Patrick Gray Cheves or Cheeves (May 16, 1820 - April 21, 1883) was an American farmer from Norway, Wisconsin who served two terms, 1856 and 1878, 22 years apart, as a member of the Wisconsin State Assembly from Racine County, Wisconsin.[1]
Cheeves was born in Fraserburgh, Aberdeenshire, Scotland on May 16, 1820, son of James Cheves, a stonemason, and Elizabeth (Morrison) Cheves. Due to the poverty of his father and the ill health of his mother, Cheves was sent at an early age to live with his grandmother, and remained there until the age of eight; spent six more years with one uncle working on the farm and as a herdboy and occasionally attending the local schools; then two more years with another uncle, a farmer and small merchant. He left home for Aberdeen, and after many tribulations found employment in a counting house. Returning home, he was welcomed by the family he'd fled, but eventually resolved to emigrate to the United States. Having met one William Smith, a native Scotsman now resident in Pike Grove, Kenosha County, in the Wisconsin Territory who was home visiting friends and family, Cheves accepted Smith's offer of passage money to America, and a job once he arrived there. He traveled in company with three others: Margaret, a sister of William Smith; James Smith, his nephew; and James Duguid, a kinsman of Cheves. They sailed from Liverpool in April 1840, landed in New York City, and proceeded by land and lakeboat, arriving in Southport (now Kenosha) in the Wisconsin Territory, on June 1 of 1840. He worked for Smith until his debt was paid, and then briefly worked on the Illinois and Michigan Canal.

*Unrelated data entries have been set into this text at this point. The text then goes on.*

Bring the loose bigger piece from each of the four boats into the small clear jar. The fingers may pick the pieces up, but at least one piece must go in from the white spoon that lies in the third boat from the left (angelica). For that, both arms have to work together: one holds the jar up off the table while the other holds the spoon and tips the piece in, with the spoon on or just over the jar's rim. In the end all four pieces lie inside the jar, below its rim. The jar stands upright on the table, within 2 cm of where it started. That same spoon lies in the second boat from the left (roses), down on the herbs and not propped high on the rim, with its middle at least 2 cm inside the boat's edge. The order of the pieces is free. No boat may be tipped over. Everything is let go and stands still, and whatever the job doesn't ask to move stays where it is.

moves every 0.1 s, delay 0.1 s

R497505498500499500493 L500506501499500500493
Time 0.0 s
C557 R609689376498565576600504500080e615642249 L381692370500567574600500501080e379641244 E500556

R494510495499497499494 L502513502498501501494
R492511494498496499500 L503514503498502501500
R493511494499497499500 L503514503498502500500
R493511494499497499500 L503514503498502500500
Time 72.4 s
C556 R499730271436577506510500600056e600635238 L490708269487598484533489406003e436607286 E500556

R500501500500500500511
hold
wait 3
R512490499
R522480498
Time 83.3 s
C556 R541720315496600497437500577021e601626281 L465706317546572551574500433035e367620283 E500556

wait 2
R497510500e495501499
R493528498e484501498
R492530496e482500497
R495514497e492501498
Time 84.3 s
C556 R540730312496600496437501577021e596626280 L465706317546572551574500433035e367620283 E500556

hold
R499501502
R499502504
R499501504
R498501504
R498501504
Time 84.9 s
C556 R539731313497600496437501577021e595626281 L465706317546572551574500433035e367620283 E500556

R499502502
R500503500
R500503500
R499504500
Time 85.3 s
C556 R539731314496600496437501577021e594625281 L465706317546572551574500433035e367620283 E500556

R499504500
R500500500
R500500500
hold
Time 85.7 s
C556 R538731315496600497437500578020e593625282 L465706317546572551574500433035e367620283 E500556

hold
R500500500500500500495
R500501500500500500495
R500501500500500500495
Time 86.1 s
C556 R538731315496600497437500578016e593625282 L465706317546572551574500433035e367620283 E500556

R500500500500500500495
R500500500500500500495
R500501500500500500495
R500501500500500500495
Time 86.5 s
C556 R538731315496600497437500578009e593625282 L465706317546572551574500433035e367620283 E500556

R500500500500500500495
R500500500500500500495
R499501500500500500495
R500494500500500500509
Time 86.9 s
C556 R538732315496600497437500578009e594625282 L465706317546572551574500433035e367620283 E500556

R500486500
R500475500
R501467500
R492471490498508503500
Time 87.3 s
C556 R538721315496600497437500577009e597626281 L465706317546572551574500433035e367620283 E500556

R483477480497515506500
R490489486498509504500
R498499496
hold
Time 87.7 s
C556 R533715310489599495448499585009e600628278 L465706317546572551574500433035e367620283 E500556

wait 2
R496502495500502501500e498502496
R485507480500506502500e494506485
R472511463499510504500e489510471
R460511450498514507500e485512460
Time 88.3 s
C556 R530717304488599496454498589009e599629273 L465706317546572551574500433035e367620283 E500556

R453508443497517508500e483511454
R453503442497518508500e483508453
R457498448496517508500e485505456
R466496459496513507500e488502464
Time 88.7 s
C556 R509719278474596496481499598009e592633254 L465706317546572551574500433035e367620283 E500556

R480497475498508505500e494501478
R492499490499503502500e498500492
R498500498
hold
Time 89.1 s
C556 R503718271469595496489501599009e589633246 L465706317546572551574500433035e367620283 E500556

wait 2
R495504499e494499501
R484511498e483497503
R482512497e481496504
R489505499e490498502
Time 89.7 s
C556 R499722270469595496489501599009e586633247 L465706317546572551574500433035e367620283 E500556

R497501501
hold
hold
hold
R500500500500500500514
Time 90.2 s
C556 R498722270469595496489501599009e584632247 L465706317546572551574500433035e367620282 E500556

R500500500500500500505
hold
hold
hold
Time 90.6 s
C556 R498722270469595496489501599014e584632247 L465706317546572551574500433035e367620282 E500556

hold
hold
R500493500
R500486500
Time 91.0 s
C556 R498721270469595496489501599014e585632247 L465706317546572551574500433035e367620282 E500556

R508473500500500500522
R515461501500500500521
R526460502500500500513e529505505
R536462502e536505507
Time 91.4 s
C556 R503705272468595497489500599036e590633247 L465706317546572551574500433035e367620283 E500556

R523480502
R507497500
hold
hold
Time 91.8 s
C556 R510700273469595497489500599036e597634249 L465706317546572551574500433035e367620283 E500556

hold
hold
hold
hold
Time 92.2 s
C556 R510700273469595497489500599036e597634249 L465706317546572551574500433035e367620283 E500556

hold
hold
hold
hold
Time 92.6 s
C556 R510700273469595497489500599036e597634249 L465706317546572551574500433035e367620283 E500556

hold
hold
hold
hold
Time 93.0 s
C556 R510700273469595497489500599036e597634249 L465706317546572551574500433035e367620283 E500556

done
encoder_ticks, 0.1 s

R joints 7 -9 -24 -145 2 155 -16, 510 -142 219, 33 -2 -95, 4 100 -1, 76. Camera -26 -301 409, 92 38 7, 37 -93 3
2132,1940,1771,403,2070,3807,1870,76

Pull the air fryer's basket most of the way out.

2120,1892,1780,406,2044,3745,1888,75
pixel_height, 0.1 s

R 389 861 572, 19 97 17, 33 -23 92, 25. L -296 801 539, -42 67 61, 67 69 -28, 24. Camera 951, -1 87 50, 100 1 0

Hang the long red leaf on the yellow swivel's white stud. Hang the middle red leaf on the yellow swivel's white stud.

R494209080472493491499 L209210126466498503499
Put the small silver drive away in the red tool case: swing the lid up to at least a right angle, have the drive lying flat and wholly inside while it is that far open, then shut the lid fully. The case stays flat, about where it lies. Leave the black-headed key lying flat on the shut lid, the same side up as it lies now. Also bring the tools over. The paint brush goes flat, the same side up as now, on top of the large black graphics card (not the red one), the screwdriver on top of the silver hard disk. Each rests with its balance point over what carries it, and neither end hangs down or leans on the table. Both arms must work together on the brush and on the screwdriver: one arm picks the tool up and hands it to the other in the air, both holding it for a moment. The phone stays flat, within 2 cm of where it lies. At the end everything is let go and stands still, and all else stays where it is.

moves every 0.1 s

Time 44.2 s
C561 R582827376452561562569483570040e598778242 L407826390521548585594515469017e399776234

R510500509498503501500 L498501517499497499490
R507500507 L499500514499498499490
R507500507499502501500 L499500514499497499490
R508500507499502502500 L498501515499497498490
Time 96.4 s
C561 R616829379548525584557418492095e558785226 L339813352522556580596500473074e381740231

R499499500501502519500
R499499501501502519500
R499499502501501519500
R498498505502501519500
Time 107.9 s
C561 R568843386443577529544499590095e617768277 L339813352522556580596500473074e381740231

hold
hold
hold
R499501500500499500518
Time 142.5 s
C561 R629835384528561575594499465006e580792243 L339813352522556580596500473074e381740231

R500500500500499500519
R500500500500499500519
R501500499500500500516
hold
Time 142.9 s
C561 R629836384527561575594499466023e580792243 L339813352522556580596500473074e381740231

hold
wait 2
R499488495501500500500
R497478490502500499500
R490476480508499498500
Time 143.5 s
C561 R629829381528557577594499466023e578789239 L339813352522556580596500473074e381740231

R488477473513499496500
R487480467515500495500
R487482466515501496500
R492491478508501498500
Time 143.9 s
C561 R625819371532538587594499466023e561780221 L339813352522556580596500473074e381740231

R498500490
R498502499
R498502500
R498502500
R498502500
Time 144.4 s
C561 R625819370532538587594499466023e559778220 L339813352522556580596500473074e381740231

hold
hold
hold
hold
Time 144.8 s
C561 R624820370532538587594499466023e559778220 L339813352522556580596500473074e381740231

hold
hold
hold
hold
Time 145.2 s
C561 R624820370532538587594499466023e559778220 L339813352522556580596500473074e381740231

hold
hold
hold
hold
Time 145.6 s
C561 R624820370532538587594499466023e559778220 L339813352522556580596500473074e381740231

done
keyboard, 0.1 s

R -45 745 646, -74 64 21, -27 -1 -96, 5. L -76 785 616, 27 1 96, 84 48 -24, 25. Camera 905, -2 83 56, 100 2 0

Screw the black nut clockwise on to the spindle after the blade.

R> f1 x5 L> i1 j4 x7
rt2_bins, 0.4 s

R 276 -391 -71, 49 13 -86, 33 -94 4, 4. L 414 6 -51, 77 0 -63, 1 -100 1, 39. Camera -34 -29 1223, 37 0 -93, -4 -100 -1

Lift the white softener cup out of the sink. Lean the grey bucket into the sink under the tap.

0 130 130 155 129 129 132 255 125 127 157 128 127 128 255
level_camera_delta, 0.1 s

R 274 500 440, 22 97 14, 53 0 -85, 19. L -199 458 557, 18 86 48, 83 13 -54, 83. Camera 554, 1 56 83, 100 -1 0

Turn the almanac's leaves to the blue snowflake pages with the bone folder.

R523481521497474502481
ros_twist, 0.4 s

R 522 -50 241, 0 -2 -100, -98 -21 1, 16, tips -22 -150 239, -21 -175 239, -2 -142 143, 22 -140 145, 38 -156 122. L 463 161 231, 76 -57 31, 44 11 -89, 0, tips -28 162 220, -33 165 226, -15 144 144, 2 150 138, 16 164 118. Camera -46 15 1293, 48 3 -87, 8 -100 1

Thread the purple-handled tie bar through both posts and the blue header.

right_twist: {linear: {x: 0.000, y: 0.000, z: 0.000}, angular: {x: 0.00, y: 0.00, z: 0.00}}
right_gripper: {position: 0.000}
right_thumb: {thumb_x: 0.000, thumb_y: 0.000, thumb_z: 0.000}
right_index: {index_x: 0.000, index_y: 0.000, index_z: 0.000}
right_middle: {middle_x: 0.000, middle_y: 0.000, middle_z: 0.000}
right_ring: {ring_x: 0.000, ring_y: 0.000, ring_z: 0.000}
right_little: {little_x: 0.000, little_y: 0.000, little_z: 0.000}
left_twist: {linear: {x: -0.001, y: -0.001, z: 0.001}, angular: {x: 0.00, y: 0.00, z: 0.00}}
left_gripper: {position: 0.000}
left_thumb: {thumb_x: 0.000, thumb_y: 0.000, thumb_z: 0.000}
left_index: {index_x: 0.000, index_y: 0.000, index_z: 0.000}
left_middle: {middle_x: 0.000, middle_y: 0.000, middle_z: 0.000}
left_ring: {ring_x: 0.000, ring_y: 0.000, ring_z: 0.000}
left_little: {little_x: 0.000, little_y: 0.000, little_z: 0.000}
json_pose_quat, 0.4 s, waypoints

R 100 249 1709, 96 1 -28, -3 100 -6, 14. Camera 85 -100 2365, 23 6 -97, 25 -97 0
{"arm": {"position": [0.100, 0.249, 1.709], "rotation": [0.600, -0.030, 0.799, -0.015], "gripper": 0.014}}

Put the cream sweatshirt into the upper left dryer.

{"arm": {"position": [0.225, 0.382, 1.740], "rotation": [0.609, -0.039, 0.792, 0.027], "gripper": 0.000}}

In 1842 he move on to the lead mining district flourishing at and around Mineral Point, Wisconsin. There he worked in a brewery during the winters, while in the summers he worked washing copper ore. While working in the mining country, he became involved in the spontaneous defense of two British-born abolitionist speakers from a rowdy crowd, and developed a lifelong antipathy to slavery. The winter of 1844-45 he worked in a sawmill near Racine. In the spring of 1845 he purchased eighty acres of land in what was then the Town of Yorkville, where he took up the profession of farming. In June 1845, he married Elizabeth Smith of Pike Grove in Kenosha County, like himself a native of Scotland (born February 10, 1822).[2] They eventually had six children, two of whom died in infancy.
In 1847 the town Yorkville was divided, and the Town of Norway (named after the homeland of many of its settlers) was split off from it. The new town had only nine legal voters, none of whom had previously held public office, and Cheves found himself elected town clerk, an office he held for three years. He was subsequently elected to the town board, holding office for three years, and chairman of the town board, thus ex officio a member of the county Board of Supervisors.
Cheves had been known as a Free Soiler, and was elected to the legislature in the fall of 1855, from Racine County's 4th Assembly district, as a Republican Party succeeding fellow Republican Ebenezer Adams. He served one term, and was succeeded the following year by James Catton, another Republican. In the autumn of 1856 he was elected by the new party as clerk of the board of supervisors of Racine County, a position he held for two years. In the autumn of 1856 his barn, which contained all his crops and farming implements, burnt down with all its contents. During his term of office he speculated in personal loans, often to his profit; but also sustained reverses in that business, and in several years of expensive and vexatious litigation.
In 1863 he was once again elected clerk of the board, a position which he held for four years more. He then purchased a soap and candle factory in Racine, which he conducted successfully for several years, as well as engaging in other branches of business (and continued to operate his rebuilt farm).[3]
In 1869, he was the Republican candidate for Racine County Judge, but was defeated by an independent, Elbert O. Hand (who also received the Democratic endorsement) by 886 votes.[4]
In 1876 he was again elected to the Assembly from Racine County's 2nd District (the Towns of Burlington, Caledonia, Dover, Mt. Pleasant, Norway, Rochester, Raymond, Waterford and Yorkville) as a member of the Liberal Reform Party (a short-lived coalition of Democrats, reform and Liberal Republicans, and Grangers formed in 1873, which had secured the election for two years of a Governor of Wisconsin as well as electing a number of state legislators, but was in the last throes of disintegration. He won 1,194 votes to 1,034 for Jacob S. Crane, the Republican candidate (Republican incumbent John T. Rice was not a candidate). He was assigned to the standing committee on town and county organization, and the joint committee on claims.[5] He was not a candidate for re-election in 1877, and was succeeded by Republican Knud Adland; there was no Reformer (or Democrat) in the race in that district.
He died April 21, 1883, at his farm in Norway.[6] Elizabeth lived until July 7, 1902, dying after a fall at the old family farm in Norway; in her obituary, Patrick was recalled as "one of the most prominent farmers and Republicans in the county."[7]